Author's Affiliations: ¹ Departments of Surgery and ² Division of Experimental Hematology, St. Jude Children's Research Hospital; ³ Department of Surgery, University of Tennessee College of Medicine, Memphis, Tennessee; and ⁴ Department of Hematology/Oncology, University College London, London, United Kingdom

Requests for reprints: Andrew Davidoff, Department of Surgery, St. Jude Children's Research Hospital, 332 North Lauderdale, Memphis, TN. Phone: 901-495-4060; Fax: 901-495-2176; E-mail: andrew.davidoff{at}stjude.org.

Purpose: Type I IFNs (IFN-/ß) have shown significant antitumor activity in preclinical models but limited efficacy and significant toxicity in clinical trials. We hypothesized that the antitumor activity of type I IFNs could be enhanced by chronic, low-dose systemic delivery and sought to test this in murine neuroblastoma models.

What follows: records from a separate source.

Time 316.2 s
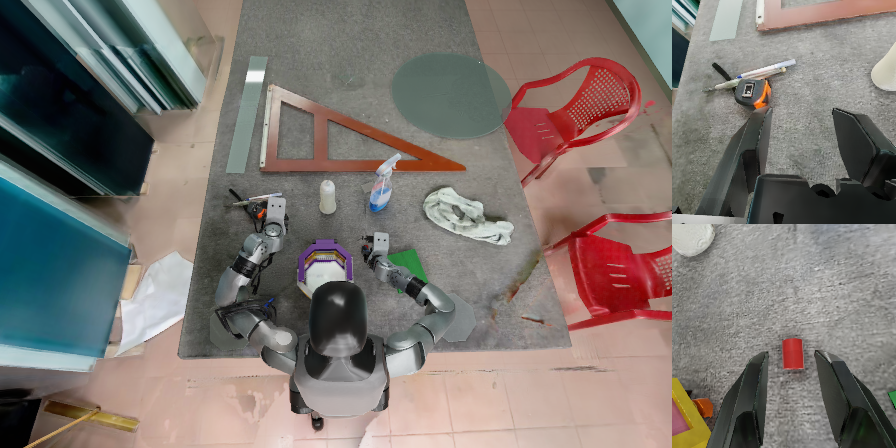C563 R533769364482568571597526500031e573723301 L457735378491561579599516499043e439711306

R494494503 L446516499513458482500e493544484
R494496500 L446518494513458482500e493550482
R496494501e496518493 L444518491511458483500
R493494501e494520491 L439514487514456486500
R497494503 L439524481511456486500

Experimental Design: Continuous liver-generated expression of human IFN-ß (hINF-ß) was achieved through a gene therapy–mediated approach using adeno-associated virus vectors encoding hIFN-ß (AAV hINF-ß). Orthotopic localized retroperitoneal and disseminated models of neuroblastoma were established using three different xenografts. Immunohistochemical analysis and ELISA were used to evaluate the antiangiogenic effect of therapy.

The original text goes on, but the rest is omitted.